Entre muitos papéis que habitam a minha agenda, encontrei o nome dele escrito. A letra não era a minha, não havia excessos, volteios ou enfeites como manda o estereótipo feminino. Lembrei-me então daquele dia quando o abordei para pedir o telefone. Era um assunto qualquer. Aniversário de amigo. Por que não convidá-lo? Ótimo pretexto. E foi o que fiz.
Sem opção, ele escreveu num pedaço de papel que eu mesma arrancara da minha agenda. Como dói pensar em arrancar as folhas! - Mas como era para ele, ah... não me custou nada, do contrário, foi um prazer. E quando ele escreveu, guardei carinhosamente e até me esqueci do papel. Ficou morando no interior de minha agenda durante alguns meses. E enquanto isso, nossas vidas transcorriam normalmente. Não foi preciso nenhum pedaço de papel para nos aproximarmos - nos encarregamos de fazer isso espontâneamente. Foi como fechar os olhos e sonhar acordada. Quando abri, já estávamos nos beijando.
E ainda confesso que esse precioso pedacinho de papel ficou perdido entre minhas inúmeras anotações, até que hoje finalmente o encontrei. Apareceu enquanto eu folheava as páginas, rememorando a vida de frente pra trás. E aquele papelzinho... tão singelo e tão especial. Onde tudo começou.
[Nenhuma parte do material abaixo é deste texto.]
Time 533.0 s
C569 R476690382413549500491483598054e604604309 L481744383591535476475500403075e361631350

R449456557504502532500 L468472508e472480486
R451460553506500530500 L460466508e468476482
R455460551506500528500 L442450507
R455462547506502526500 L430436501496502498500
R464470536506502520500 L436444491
De tão boba, comecei a reparar em todos os trejeitos e em todos os elementos que compõem aquela obra prima. A letra é de menino mesmo, de forma, simples. O número oito não é desenhado como o do infinito. É somente uma bolinha com outra menor em cima. Tampouco, não é menos bonita - mas dá pra ver que é de menino.
O que será que ele pensava de mim quando me entregou esse papel? Será que consigo enxergar nos traços os mistérios de sua Alma? - A psicologia inventou uma técnica perspicaz que muito diz acerca da personalidade Humana quando se analisa a caligrafia. O que diriam sobre ele?
Talvez ele não pensasse em nada, como um ingênuo que não percebeu as minhas intenções de mulher. Ou percebendo-as, se fez de bobo p'ra pensar que fui eu quem o conquistei. Não sei, são cogitações. Somente aquela Alma Humana, que hoje chamo de Amor, pode esclarecer as minhas dúvidas. Mas confesso que ainda não quero deixar de tê-las, não é preciso trazer tudo à luz. Reserva um pouco para a curiosidade, que daí também se faz crescer o amor - é o que me diz a minha vil consciência.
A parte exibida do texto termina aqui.